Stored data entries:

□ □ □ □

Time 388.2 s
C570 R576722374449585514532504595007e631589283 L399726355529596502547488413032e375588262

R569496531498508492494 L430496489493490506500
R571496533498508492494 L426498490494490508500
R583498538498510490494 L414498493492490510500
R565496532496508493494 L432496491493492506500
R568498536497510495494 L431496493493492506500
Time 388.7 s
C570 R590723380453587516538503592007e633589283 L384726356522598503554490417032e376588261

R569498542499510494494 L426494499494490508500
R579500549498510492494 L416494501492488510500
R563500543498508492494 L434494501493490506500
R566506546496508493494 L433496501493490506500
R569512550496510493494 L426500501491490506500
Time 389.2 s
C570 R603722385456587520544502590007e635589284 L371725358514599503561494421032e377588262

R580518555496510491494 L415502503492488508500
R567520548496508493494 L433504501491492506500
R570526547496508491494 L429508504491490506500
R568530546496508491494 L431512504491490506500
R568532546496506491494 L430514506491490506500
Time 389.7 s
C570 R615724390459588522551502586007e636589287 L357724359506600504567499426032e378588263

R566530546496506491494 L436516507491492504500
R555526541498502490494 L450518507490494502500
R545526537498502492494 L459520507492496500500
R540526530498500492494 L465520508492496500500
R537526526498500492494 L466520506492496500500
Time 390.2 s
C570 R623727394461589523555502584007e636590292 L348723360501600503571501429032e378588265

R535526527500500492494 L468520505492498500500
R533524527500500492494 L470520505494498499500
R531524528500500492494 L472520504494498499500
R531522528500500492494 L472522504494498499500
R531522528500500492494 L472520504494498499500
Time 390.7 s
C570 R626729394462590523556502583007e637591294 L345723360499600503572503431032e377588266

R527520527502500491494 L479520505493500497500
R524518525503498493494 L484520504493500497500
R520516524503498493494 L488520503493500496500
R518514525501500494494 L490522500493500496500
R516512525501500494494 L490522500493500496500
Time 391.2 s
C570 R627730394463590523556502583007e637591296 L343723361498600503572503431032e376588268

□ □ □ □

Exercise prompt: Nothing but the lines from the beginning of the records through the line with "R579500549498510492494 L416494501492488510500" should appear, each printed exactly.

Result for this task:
Time 388.2 s
C570 R576722374449585514532504595007e631589283 L399726355529596502547488413032e375588262

R569496531498508492494 L430496489493490506500
R571496533498508492494 L426498490494490508500
R583498538498510490494 L414498493492490510500
R565496532496508493494 L432496491493492506500
R568498536497510495494 L431496493493492506500
Time 388.7 s
C570 R590723380453587516538503592007e633589283 L384726356522598503554490417032e376588261

R569498542499510494494 L426494499494490508500
R579500549498510492494 L416494501492488510500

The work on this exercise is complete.